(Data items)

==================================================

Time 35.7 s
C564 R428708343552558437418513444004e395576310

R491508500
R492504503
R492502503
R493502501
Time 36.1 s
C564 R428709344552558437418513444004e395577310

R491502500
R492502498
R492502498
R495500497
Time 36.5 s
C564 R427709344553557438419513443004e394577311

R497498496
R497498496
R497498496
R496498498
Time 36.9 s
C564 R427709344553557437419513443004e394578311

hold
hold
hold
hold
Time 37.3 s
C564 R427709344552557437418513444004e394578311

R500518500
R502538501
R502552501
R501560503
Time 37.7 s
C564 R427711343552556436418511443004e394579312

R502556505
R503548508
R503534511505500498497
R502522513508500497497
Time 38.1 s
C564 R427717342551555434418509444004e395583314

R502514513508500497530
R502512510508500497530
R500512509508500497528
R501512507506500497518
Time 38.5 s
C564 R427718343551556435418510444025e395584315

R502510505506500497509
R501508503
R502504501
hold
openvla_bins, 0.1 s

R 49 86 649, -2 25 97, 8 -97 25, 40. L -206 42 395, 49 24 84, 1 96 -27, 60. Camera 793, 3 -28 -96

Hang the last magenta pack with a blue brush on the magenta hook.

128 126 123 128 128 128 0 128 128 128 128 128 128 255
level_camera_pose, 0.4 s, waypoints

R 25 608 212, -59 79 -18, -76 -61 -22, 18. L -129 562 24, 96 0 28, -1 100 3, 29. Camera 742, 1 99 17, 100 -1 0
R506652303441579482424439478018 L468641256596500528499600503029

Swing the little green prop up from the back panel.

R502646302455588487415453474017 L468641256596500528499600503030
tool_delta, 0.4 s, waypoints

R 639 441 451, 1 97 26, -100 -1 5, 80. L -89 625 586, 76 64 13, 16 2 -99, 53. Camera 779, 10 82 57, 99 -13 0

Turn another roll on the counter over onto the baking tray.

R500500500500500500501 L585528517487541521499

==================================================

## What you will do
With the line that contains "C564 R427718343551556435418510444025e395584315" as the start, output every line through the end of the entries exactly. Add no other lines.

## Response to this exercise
C564 R427718343551556435418510444025e395584315

R502510505506500497509
R501508503
R502504501
hold
openvla_bins, 0.1 s

R 49 86 649, -2 25 97, 8 -97 25, 40. L -206 42 395, 49 24 84, 1 96 -27, 60. Camera 793, 3 -28 -96

Hang the last magenta pack with a blue brush on the magenta hook.

128 126 123 128 128 128 0 128 128 128 128 128 128 255
level_camera_pose, 0.4 s, waypoints

R 25 608 212, -59 79 -18, -76 -61 -22, 18. L -129 562 24, 96 0 28, -1 100 3, 29. Camera 742, 1 99 17, 100 -1 0
R506652303441579482424439478018 L468641256596500528499600503029

Swing the little green prop up from the back panel.

R502646302455588487415453474017 L468641256596500528499600503030
tool_delta, 0.4 s, waypoints

R 639 441 451, 1 97 26, -100 -1 5, 80. L -89 625 586, 76 64 13, 16 2 -99, 53. Camera 779, 10 82 57, 99 -13 0

Turn another roll on the counter over onto the baking tray.

R500500500500500500501 L585528517487541521499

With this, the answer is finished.